As you progress through increasingly refined drafts of your writing, read the words out loud. This will assist you in editing and refining your own writing.

Your eyes may gloss over grammatical flaws, odd sentence structure, and typos while reading your own words on a computer screen or on paper.

However, by reading your work aloud, you can spot these errors. The only caution is that you should not do too much at once, otherwise the listener will lose interest.

11. Print a copy

When you return to the manuscript, attempt to print a hard copy. This can bring you closer to the experience of the reader. This not only provides space for making notes on trouble areas, but also has an effect on how you read stories.

Conclusion

Making a mess of your prized artwork is never fun. Save your manuscript as a new one before doing anything else, so as to retain all of your original brilliance. You can always return to the first draft if you change your mind.

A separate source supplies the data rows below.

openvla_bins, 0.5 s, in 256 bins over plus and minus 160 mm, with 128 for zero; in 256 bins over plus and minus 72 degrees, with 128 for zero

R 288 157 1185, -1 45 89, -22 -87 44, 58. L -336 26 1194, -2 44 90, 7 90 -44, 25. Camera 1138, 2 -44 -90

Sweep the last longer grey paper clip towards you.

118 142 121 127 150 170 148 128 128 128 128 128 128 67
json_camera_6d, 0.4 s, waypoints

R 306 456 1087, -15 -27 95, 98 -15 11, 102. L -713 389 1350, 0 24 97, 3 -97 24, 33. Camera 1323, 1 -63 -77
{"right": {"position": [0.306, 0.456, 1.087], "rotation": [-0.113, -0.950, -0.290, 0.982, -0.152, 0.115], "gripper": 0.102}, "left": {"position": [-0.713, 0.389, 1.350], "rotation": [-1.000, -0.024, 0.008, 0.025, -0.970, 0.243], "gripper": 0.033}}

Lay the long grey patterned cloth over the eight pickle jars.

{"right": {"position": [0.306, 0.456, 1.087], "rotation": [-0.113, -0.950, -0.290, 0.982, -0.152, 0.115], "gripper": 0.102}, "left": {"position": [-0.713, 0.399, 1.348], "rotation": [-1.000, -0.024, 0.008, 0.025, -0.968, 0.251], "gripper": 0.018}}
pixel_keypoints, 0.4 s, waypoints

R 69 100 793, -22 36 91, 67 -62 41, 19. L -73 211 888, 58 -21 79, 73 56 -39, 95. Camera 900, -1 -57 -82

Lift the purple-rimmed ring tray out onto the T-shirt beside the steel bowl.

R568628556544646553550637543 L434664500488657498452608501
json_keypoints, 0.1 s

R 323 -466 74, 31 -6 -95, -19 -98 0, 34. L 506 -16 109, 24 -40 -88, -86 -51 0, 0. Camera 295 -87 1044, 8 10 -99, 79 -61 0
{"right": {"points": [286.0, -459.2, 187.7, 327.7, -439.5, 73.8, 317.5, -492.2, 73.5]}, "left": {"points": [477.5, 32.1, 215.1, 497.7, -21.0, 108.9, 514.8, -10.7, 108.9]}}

It takes a lot of effort to go back and rewrite something. But then, it’s liberating and rewarding. It’s exhilarating to raise your narrative to its maximum potential, slash its weaknesses, and bolster its virtues!

11 Best Ways to Rewrite a Book

Pam is an expert grammarian with years of experience teaching English, writing and ESL Grammar courses at the university level. She is enamored with all things language and fascinated with how we use words to shape our world.